BE Thread Stack Trace

Purpose

The BE thread stack trace API collects live thread stacks from a running Apache Doris BE process through HTTP. Use it when a BE is slow, blocked, or consuming unexpected CPU. The response is plain text and only reflects the target BE.

This API is supported on Linux BE processes.

Quick Start

  1. Find the target BE HTTP endpoint:

    SHOW BACKENDS;

    Use the Host and HttpPort fields of the target BE.

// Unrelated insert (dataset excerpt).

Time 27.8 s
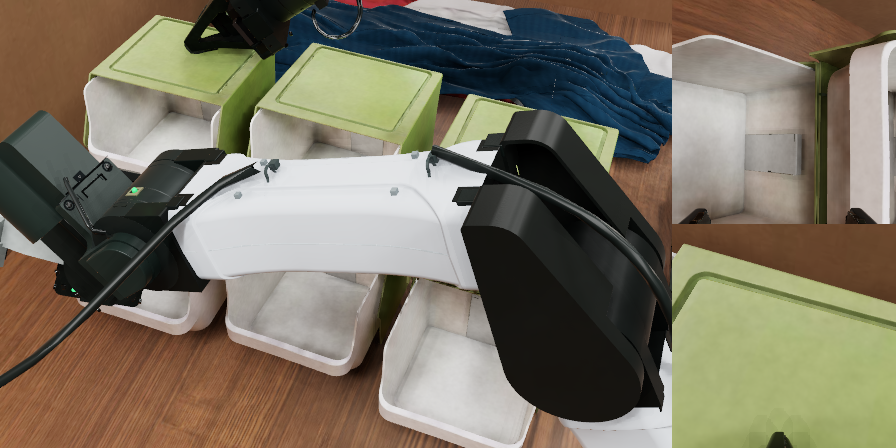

  2. Collect stacks from all BE threads:

    curl -s "http://{be_host}:{be_webport}/api/stack_trace" -o be_stack_trace.txt
  3. Collect stacks from specific thread IDs:

    Thread IDs can be obtained from a previous full-stack response or from OS tools such as top -H -p <be_pid>.

    curl -s "http://{be_host}:{be_webport}/api/stack_trace?thread_id=12345,12346&mode=FAST&timeout_ms=3000" -o be_stack_trace_tid.txt
  4. Use conservative mode when you want to avoid signaling threads that are blocked in interrupt-sensitive syscalls:

    curl -s "http://{be_host}:{be_webport}/api/stack_trace?skip_blocking_syscalls=true" -o be_stack_trace_safe.txt

Parameters

All parameters are optional query parameters of GET /api/stack_trace.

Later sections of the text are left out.